SEMR Report 2025: AI Moves from Experimental to Essential
Jellyfish just published their 2025 State of Engineering Management Report, and one number jumped off the page: 90% of engineering teams now use AI coding tools. A year ago, that figure was 61%. Only 3% of respondents said they have no plans to adopt.
The adoption question is settled. The measurement question—wide open.
The Adoption Curve Collapsed #
I’ve managed engineering teams through several technology shifts—containerization at TaskRabbit, cloud migration at earlier companies—and none moved this fast. From “should we try Copilot?” to “everyone’s using something” in twelve months. GitHub Copilot leads at 42% adoption, but here’s the part that surprised me: 48% of teams report using two or more AI coding tools simultaneously.
Two or more. That means engineers are using Copilot in their IDE and Cursor for refactoring and maybe Gemini Code Assist for documentation. They’re tool-shopping in real time, mixing and matching based on which model handles which task better.
From a management perspective, this is both exciting and chaotic. Exciting because developers are self-organizing around productivity. Chaotic because you now have multiple AI tools touching your codebase with no unified governance.
The Money Moved #
The SEMR data on budgets tells a story about maturity. Innovation budgets for LLM tools dropped from 25% to 7% of total LLM spending. That’s not a reduction in spending—it’s a reclassification. AI coding tools moved from “experimental innovation budget” to “centralized IT and business-unit budgets.” In accounting terms, they went from R&D to operating expenses.

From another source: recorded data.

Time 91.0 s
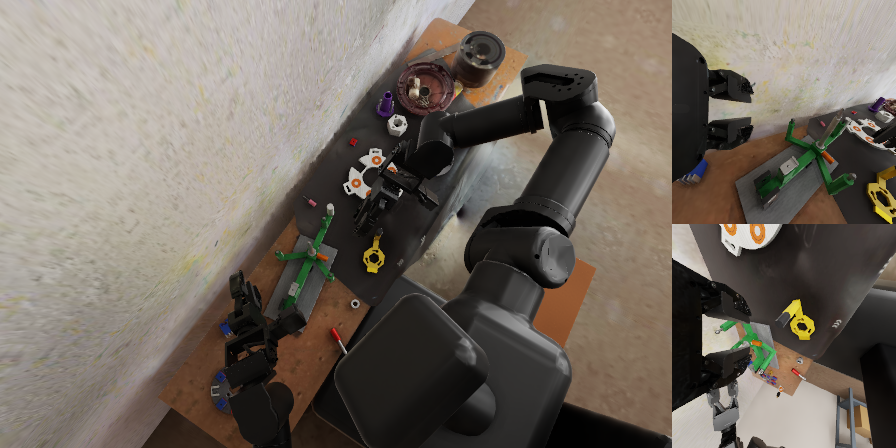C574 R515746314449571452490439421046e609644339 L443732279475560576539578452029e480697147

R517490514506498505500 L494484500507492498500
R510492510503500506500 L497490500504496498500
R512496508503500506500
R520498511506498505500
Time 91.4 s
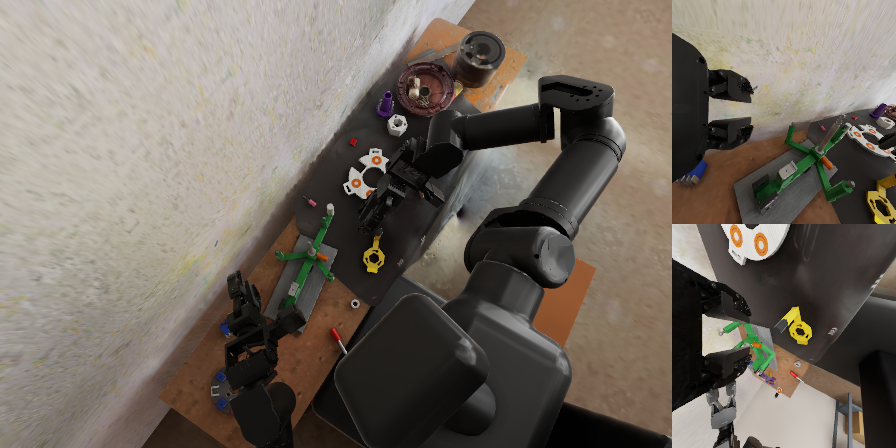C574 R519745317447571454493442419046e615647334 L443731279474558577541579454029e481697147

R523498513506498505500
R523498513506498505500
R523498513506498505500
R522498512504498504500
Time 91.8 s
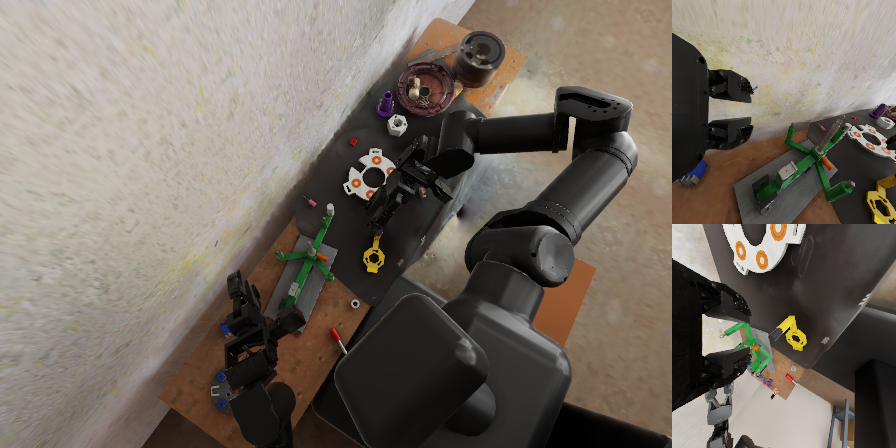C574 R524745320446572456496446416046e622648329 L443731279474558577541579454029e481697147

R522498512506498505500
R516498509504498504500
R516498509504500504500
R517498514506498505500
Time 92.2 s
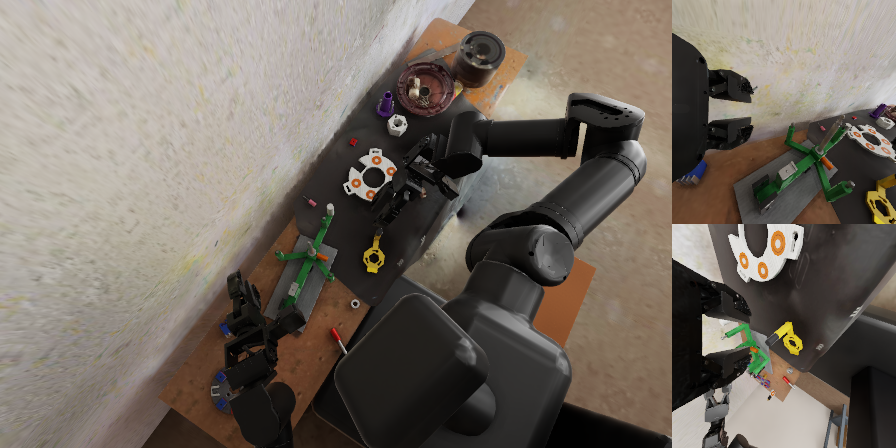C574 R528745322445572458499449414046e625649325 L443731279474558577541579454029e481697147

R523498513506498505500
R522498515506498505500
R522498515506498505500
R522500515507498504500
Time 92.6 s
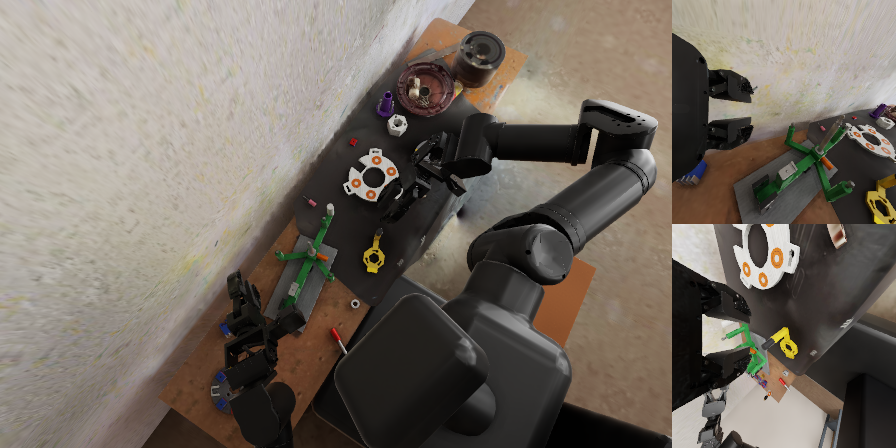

That shift matters because operating expenses get scrutinized differently. Innovation budgets have slack built in; you’re expected to experiment, and some experiments fail. Operating expenses need justification. Someone is going to ask “what are we getting for this?” And right now, most organizations can’t answer that question well.
The Measurement Gap #
Here’s the number that bothers me most: only 20% of engineering teams use engineering metrics to track AI tool impact.
Twenty percent.
We’ve deployed AI coding tools to 90% of teams, 62% of respondents report at least a 25% increase in developer velocity, and four out of five organizations have no systematic way to verify those claims. The velocity improvement could be real. It could be perception bias. It could be that developers feel faster because the tedious parts—boilerplate, test scaffolding, documentation—got automated, while the hard parts (architecture decisions, debugging race conditions, understanding legacy code) take the same time they always did.
I’ve seen this pattern before. When we introduced feature flags at TaskRabbit, everyone “felt” like deployments were faster. They were—by about 15%. But the team’s initial estimate was 40%. Perception amplifies improvement. Without measurement, you can’t distinguish genuine gains from enthusiasm.
What Would Good Measurement Look Like? #
The SEMR report identifies this gap but doesn’t prescribe solutions, which is honest. Measuring AI’s impact on engineering productivity is genuinely hard. Cycle time? Lead time? Lines of code? (Please no.) PR throughput? Bug escape rate?
My take: measure outcomes, not outputs. I don’t care if a developer writes 30% more code per day if the bug rate goes up proportionally. I care about:
- Time from ticket to production (cycle time, but measured end-to-end, including review and QA)
- Change failure rate (are we shipping more bugs alongside the faster output?)
- Rework ratio (how much code written with AI assistance needs significant revision?)
- Developer satisfaction (are engineers actually happier, or just busier?)
That last one isn’t soft. 81% of developers in the SEMR say they expect a significant portion of development to shift from humans to AI. If that expectation creates anxiety rather than excitement, your velocity gains will evaporate through attrition.
The Leadership Obligation #
Engineering managers have a window right now—maybe six to twelve months—where the expectation from leadership is “adopt AI tools.” That’s a relatively low bar. The next wave of expectation will be “prove AI tools are working.” Teams that built measurement infrastructure during the adoption phase will have answers ready. Teams that didn’t will scramble.
My advice to engineering leaders reading this: start measuring now, even imperfectly. A flawed baseline is infinitely more useful than no baseline. Track cycle time before and after AI tool adoption at the team level. Run quarterly developer surveys with specific questions about AI tool utility (not general satisfaction—specific: “which tasks does Copilot help with most?” and “where does it get in the way?”). Correlate AI tool usage with code quality metrics you already track.
The SEMR confirms what I’ve been seeing at Google and hearing from peers across the industry: AI coding tools work. The question is no longer whether to adopt them. It’s whether you’re managing the adoption or just letting it happen.
The 90% already answered the first question. The 20% measurement rate suggests we haven’t even started on the second.